The unexpected in the life of Víctor Pulido
As an example of his surprise at receiving the Ramsar award, Víctor told us a story from his childhood that left an indelible mark on his memory. As many other Peruvians, Víctor admires to the point of devotion the writer José María Arguedas, who represented and still represents a clear but painful vision of the world of the Andes. Many see in him a lucid, passionate interpreter of the local reality, and youth of that period, among them Víctor Pulido, felt a fervour for Arguedas, who combined an intimate love of the land with the political objectives of recognition of ethnic rights and social justice.
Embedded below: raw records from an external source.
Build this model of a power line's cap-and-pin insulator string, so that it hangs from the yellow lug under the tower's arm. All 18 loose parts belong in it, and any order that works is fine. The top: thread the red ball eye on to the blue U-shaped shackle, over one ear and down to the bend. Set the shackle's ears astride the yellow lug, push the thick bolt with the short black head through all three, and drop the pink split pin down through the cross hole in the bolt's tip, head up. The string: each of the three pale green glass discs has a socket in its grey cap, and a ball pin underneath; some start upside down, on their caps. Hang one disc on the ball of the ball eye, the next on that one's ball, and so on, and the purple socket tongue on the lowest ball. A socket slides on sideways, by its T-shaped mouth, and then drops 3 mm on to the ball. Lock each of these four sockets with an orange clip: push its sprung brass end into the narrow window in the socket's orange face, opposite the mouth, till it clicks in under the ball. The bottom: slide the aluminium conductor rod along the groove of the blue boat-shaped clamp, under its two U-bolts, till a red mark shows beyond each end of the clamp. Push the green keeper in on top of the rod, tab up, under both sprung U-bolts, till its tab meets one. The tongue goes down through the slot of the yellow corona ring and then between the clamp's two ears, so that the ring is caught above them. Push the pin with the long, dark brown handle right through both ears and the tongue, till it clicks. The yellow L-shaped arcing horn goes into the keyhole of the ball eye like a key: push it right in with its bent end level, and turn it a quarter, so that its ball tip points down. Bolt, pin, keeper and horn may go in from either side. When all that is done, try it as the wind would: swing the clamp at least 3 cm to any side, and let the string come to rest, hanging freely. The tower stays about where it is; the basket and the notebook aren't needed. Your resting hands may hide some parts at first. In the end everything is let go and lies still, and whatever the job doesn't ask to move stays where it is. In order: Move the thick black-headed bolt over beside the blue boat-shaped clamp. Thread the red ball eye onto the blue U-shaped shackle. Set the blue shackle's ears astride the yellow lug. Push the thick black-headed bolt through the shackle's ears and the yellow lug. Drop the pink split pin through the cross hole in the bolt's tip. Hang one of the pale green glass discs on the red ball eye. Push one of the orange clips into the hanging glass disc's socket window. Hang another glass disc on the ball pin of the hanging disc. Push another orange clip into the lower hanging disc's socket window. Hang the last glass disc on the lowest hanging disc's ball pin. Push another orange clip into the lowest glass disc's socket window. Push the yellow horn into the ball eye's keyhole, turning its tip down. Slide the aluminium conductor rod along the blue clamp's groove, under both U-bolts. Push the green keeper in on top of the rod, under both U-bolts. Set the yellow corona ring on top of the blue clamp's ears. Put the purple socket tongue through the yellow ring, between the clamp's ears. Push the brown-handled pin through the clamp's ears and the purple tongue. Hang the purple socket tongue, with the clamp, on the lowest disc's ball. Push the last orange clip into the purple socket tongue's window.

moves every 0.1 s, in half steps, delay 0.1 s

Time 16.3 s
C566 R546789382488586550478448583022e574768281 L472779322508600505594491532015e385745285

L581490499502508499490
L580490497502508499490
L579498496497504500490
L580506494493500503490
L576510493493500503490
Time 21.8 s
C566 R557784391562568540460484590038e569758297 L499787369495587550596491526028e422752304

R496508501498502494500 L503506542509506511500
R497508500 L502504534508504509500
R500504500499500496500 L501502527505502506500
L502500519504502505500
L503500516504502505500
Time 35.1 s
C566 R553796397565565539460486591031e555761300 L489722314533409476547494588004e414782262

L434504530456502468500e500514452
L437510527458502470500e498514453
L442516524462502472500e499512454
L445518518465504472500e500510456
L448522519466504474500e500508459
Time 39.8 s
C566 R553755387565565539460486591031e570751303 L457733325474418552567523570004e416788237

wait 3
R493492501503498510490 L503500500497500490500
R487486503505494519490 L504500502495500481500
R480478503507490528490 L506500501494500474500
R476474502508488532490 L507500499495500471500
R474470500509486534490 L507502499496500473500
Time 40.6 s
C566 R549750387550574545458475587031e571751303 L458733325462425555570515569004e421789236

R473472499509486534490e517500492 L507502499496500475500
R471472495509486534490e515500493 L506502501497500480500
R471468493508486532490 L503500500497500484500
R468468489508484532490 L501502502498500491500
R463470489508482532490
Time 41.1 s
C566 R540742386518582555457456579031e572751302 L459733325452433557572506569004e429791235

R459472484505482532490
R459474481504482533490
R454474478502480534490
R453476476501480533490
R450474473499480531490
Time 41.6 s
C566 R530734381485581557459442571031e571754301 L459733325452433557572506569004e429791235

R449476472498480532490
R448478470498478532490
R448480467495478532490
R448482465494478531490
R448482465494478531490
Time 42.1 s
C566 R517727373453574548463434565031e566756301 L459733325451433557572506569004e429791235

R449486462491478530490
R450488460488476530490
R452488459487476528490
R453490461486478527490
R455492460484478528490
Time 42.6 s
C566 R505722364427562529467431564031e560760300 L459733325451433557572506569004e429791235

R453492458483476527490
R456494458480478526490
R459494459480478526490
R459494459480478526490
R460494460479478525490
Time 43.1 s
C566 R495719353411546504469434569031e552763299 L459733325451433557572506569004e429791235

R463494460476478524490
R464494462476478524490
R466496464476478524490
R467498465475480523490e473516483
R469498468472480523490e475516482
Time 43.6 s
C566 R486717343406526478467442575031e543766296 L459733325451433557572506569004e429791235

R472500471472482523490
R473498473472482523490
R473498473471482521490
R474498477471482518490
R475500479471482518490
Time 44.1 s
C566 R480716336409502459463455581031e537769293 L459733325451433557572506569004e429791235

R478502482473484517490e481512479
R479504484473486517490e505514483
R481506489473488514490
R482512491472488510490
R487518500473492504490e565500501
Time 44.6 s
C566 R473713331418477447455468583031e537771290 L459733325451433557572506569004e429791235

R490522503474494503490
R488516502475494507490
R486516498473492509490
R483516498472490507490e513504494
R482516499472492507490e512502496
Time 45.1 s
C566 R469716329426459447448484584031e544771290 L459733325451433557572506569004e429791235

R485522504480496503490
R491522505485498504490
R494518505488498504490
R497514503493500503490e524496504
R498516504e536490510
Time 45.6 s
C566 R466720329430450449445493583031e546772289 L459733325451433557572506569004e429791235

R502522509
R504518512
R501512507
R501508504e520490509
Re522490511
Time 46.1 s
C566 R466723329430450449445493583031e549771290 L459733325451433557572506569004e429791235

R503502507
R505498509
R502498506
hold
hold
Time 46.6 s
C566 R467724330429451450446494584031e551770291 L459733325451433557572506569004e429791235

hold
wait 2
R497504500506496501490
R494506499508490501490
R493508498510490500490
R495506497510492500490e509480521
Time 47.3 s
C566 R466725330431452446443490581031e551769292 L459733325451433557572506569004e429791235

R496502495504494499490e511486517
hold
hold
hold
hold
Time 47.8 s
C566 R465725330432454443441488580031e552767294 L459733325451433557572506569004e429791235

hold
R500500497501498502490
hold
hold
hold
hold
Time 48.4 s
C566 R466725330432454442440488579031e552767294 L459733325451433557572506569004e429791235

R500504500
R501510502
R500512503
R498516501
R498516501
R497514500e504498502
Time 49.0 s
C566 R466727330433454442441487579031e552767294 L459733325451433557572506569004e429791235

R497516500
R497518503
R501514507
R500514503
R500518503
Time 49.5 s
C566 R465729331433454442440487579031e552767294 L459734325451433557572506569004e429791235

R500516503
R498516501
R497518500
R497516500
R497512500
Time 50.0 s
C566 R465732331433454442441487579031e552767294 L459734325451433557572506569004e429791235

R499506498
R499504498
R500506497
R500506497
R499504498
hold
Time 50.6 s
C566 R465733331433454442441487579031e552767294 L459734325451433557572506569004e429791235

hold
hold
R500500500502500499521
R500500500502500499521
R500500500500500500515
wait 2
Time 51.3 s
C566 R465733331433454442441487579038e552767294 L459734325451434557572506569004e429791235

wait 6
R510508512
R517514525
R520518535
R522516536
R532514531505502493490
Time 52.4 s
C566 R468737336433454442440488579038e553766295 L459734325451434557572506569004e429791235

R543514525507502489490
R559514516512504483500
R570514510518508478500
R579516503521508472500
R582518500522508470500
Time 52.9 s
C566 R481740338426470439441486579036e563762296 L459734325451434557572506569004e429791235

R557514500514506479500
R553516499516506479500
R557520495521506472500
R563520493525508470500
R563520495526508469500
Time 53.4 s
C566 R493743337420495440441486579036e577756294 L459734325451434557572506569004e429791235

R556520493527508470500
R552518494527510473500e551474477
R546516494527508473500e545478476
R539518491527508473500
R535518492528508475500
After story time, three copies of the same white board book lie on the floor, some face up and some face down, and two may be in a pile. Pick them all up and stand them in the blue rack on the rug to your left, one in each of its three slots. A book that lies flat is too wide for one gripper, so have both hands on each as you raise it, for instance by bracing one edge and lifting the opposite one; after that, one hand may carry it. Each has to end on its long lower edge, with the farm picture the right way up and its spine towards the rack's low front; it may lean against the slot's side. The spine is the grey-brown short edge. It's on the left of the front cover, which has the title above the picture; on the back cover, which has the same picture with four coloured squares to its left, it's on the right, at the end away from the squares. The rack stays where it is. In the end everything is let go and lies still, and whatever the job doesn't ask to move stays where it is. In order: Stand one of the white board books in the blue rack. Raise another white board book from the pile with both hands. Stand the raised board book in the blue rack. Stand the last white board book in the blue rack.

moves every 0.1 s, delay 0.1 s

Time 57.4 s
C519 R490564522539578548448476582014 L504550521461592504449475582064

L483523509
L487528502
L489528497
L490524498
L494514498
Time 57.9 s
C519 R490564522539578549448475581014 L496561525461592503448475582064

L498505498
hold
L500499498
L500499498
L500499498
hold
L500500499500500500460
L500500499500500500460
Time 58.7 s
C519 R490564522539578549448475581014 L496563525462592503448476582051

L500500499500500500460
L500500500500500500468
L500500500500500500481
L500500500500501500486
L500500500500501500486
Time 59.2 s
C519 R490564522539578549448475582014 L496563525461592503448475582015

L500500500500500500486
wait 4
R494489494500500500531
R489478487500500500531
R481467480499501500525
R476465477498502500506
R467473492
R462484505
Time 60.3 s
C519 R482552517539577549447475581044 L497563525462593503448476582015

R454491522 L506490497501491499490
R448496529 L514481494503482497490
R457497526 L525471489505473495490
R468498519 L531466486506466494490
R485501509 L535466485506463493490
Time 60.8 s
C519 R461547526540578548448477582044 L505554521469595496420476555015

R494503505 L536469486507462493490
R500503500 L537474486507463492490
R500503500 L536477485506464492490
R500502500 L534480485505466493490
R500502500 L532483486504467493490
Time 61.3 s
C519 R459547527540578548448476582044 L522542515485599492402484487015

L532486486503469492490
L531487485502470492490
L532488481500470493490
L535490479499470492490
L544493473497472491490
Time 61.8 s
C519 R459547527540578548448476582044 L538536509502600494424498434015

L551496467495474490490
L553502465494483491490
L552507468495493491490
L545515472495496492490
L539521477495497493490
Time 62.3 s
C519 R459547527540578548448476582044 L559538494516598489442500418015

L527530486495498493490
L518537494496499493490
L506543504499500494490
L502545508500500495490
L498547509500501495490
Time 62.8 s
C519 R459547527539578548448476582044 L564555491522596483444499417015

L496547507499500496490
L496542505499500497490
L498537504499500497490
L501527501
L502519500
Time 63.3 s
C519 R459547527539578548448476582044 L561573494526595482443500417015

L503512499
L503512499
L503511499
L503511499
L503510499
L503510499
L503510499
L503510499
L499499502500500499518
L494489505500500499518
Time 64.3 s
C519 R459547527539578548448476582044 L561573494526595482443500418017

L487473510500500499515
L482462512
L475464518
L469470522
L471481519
The only direct contact between the young Víctor, at the time only fifteen, and the writer José María Arguedas took place under chance circumstances in the emergency room of a modest hospital. Recovering from acute dehydration, Víctor noticed with concern another stretcher next to him with someone who appeared to be dying. In the state he was in, he had the nightmarish impression that his potential roommate was remarkably identical in appearance to his idol, José María Arguedas. It didn't take him long to understand that it was not a hallucination, but, in fact, the patient was the famous writer who in a moment of deep depression had shot himself in the head.
A man who astonishes
In Spanish, "pulido" means immaculate, conscientious in behaviour; and this is exactly part of what Víctor is, but only a part. His surname does not reveal that in addition he is a passionate human being combining a relentless struggle for defending nature with a deep love for poetry and an unusual aptitude for communicating ideas, as well as a gift for making them understandable even to those who are only slightly open to his ideas.
Although the Ramsar Award surprised him, he, with modesty but not without pride, and all Peruvians, with pride that need not hide behind modesty, know that this award is in good hands and that it is certain to serve to empower further his very important work.